Sécurité

Mali : la nouvelle région de Taoudenni hors de contrôle

Réservé aux abonnés | | Par Jeune Afrique
Membres du Mouvement national de libération de l'Azawad (MNLA). en 2012, à Kidal.

Membres du Mouvement national de libération de l'Azawad (MNLA). en 2012, à Kidal. © Rebecca Blackwell/AP/SIPA

Créée il y a quelques semaines, la nouvelle région administrative de Taoudenni est un casse-tête pour l’État malien.

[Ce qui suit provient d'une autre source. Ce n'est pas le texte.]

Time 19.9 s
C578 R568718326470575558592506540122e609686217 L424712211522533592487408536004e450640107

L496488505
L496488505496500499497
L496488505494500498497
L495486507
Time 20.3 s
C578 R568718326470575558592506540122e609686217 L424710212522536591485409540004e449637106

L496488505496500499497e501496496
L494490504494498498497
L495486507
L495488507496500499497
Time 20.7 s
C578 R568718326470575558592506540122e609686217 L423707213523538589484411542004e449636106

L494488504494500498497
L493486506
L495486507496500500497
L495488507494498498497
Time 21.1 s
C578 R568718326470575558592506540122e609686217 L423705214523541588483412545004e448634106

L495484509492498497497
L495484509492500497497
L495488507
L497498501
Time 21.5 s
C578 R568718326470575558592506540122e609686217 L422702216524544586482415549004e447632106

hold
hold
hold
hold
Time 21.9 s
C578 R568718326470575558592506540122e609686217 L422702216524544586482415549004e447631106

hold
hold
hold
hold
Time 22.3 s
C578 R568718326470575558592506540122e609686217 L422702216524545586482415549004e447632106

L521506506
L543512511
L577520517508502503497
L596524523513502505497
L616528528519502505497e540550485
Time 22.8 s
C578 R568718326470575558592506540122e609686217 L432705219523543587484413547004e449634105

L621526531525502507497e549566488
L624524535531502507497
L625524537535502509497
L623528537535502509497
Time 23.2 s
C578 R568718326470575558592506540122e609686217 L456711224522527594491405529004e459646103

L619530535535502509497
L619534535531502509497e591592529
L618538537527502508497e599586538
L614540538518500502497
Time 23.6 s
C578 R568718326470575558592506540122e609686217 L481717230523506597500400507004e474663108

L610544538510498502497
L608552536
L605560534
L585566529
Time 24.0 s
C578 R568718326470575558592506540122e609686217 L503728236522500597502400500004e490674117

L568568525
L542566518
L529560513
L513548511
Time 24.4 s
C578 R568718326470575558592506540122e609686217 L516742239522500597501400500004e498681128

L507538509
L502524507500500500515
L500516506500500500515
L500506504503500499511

Et pas seulement parce qu’il s’agit de l’une des plus vastes et des moins peuplées du pays. Selon une source onusienne, la ville éponyme, située dans l’extrême nord du Mali, en plein désert, échappe totalement à l’autorité de l’État. Il n’y a là-bas ni soldats maliens, ni Casques bleus de la Minusma, ni éléments de la force française Barkhane.

Et cela ne date pas d’hier : « Personne n’y est allé depuis la libération du Nord en 2013 », affirme notre source. La zone, haut lieu du trafic de drogue, est aujourd’hui contrôlée par deux groupes : le Mouvement arabe de l’Azawad (MAA), qui s’y est implanté en février 2014, et Al-Qaïda au Maghreb islamique (Aqmi), qui s’y trouve depuis le début de 2015. Ces deux groupes, l’un participant au processus de paix, l’autre faisant tout pour le torpiller, « cohabitent sans difficultés », ajoute la source onusienne. Ils assurent notamment la sécurité des convois de drogue.